See `logger.py` in examples directory.

### Log Record
`kafkaesk.ext.logging.record.factory` is a function that will return `kafkaesk.ext.logging.record.PydanticLogRecord` objects.  The `factory()` function scans through any `args` passed to a logger and checks each item to determine if it is a subclass of `pydantid.BaseModel`.  If it is a base model instance and `model._is_log_model` evaluates to `True` the model will be removed from `args` and added to `record._pydantic_data`.  After that `factory()` will use logging's existing logic to finish creating the log record.

The `factory()` function is automatically passed to `logging.setLogRecordFactory` when a `kafkaesk.ext.logging.formatter.PydanticFormatter` instance is created.

### Formatter
`kafkaesk.ext.logging.formatter.PydanticFormatter` is responsible for parsing all information in a log record and returning a `kafkaesk.logging.formatter.PydanticLogModel` instance.  The formatter will build the return message in two passes.  The first pass looks at `formatter.format_class` and attempts to create an instance of that class utilizing the log record's `__dict__`.  The second pass creates a standard dictionary from all models present in a log record's `_pydantic_data` property.  These results are then merged together and used to create a new `PydanticLogModel` instance which is returned to the handler.

### Handler
This extensions ships with two handlers capable of handling `kafkaesk.ext.logging.formatter.PydanticLodModel` classes: `kafakesk.ext.logging.handler.PydanticStreamHandler` and `kafkaesk.ext.logging.handler.PydanticKafkaeskHandler`.  

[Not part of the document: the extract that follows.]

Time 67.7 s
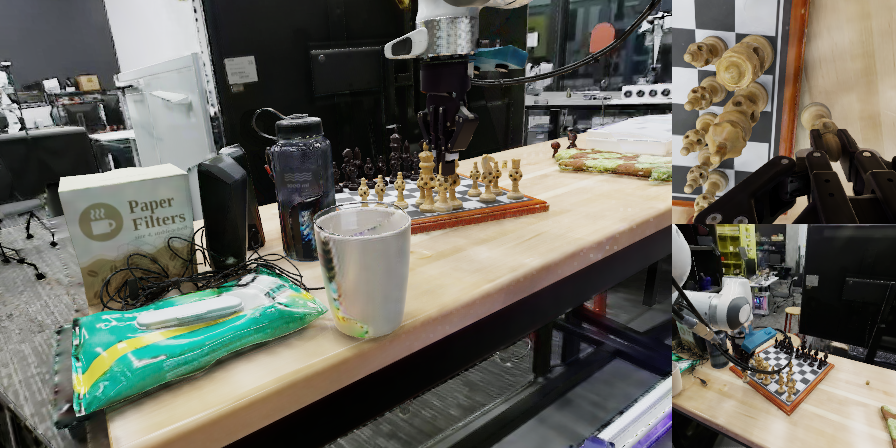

The stream handler is a very small wrapper around `logging.StreamHandler`, the signature is the same, the only difference is that the handler will attempt to convert any pydantic models it receives to a json string.

The kafkaesk handler has a few more bits going on in the background.  The handler has two required inputs, a `kafkaesk.app.Application` instance and a stream name.  Once initialized any logs emitted by the handler will be saved into an internal queue.  There is a worker task that handles pulling logs from the queue and writing those logs to the specified topic.

# Features

(or a todo here)

- [x] worker
- [ ] service to inspect stats
- [ ] be able to handle manual commit use-case
- [ ] be able to reject commit/abort message handling
- [ ] prometheus

# Naming things

It's hard and "kafka" is already a fun name. Hopefully this library isn't literally "kafkaesque" for you.